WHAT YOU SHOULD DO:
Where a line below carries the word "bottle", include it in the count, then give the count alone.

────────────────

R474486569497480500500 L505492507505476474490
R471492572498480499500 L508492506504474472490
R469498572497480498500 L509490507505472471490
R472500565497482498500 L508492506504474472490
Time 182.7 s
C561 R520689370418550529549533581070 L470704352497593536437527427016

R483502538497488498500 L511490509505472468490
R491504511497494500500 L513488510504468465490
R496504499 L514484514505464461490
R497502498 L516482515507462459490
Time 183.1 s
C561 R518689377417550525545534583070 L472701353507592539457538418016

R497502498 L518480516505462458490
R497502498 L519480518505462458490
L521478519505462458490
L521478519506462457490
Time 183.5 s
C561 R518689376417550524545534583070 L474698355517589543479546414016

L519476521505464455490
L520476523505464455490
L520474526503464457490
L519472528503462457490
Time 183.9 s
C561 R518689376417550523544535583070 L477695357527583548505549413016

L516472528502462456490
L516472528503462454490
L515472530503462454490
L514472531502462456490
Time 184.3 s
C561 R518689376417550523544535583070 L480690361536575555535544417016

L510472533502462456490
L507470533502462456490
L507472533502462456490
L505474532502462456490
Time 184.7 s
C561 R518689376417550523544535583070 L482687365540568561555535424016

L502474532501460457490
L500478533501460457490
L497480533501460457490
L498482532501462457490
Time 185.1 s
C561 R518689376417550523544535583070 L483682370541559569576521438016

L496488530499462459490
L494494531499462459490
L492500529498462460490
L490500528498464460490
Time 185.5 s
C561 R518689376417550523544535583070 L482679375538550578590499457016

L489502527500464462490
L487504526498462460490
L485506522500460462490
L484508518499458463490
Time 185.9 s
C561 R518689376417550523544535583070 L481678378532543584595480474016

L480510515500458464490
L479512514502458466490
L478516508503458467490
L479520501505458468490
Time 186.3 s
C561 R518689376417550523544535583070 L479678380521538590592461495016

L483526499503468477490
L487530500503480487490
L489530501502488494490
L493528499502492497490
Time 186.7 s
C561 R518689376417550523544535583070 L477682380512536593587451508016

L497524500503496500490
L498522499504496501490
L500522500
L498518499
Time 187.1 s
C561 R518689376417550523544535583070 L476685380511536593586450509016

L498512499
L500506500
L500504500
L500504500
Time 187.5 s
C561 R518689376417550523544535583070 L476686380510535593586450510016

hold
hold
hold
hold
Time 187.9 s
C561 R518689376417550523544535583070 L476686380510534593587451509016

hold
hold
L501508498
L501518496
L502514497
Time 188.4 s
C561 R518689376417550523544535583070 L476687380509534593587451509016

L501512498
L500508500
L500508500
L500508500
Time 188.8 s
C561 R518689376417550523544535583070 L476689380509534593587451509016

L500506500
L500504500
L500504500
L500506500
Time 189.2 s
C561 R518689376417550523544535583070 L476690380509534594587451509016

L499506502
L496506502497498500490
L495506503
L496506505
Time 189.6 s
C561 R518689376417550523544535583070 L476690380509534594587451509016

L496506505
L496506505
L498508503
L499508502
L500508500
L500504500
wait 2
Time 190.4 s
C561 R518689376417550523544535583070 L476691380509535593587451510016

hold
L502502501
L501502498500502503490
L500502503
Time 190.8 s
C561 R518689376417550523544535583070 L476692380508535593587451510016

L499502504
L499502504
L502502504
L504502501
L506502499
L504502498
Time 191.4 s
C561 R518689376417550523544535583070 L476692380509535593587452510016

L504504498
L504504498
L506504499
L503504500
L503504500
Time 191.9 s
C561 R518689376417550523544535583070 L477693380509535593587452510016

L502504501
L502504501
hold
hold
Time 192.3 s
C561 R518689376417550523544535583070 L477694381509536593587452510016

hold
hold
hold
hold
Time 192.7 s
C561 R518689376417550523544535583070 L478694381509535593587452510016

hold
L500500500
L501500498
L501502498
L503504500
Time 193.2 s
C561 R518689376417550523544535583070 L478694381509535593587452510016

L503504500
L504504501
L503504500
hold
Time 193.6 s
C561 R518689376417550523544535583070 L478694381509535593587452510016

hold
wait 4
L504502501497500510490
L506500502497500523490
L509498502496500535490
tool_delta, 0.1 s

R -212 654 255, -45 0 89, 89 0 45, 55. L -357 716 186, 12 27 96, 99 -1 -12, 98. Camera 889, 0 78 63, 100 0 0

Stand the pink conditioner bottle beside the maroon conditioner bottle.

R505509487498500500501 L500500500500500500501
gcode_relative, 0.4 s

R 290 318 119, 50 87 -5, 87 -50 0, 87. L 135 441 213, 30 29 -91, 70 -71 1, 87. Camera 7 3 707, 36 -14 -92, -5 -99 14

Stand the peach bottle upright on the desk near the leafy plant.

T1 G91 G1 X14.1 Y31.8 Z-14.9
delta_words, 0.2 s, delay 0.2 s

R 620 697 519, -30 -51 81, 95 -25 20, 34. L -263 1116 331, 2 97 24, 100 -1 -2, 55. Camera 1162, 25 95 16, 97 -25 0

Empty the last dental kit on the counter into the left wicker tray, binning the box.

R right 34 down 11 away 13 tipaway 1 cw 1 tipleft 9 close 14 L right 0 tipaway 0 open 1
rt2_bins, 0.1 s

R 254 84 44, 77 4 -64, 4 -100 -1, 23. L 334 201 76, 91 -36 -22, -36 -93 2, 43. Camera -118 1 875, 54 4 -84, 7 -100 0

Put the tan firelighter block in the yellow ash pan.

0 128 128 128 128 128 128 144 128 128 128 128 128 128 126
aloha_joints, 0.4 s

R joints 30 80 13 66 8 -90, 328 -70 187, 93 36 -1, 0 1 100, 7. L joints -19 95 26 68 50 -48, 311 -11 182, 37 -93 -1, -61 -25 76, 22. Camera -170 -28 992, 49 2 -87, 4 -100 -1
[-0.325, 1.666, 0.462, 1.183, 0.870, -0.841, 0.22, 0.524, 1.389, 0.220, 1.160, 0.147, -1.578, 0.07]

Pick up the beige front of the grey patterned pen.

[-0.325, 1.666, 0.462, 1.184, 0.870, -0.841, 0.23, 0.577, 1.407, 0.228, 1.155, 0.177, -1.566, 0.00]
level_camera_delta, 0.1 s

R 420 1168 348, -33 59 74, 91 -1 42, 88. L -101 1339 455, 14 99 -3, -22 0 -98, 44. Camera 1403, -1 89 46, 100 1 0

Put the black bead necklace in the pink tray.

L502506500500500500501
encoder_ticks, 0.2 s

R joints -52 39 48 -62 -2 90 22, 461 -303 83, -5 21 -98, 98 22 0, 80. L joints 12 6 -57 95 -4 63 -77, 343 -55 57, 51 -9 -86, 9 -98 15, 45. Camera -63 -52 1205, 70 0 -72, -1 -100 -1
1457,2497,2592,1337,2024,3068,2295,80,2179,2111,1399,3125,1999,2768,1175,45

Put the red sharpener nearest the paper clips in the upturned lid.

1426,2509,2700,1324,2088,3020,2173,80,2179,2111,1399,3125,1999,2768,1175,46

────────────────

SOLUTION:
2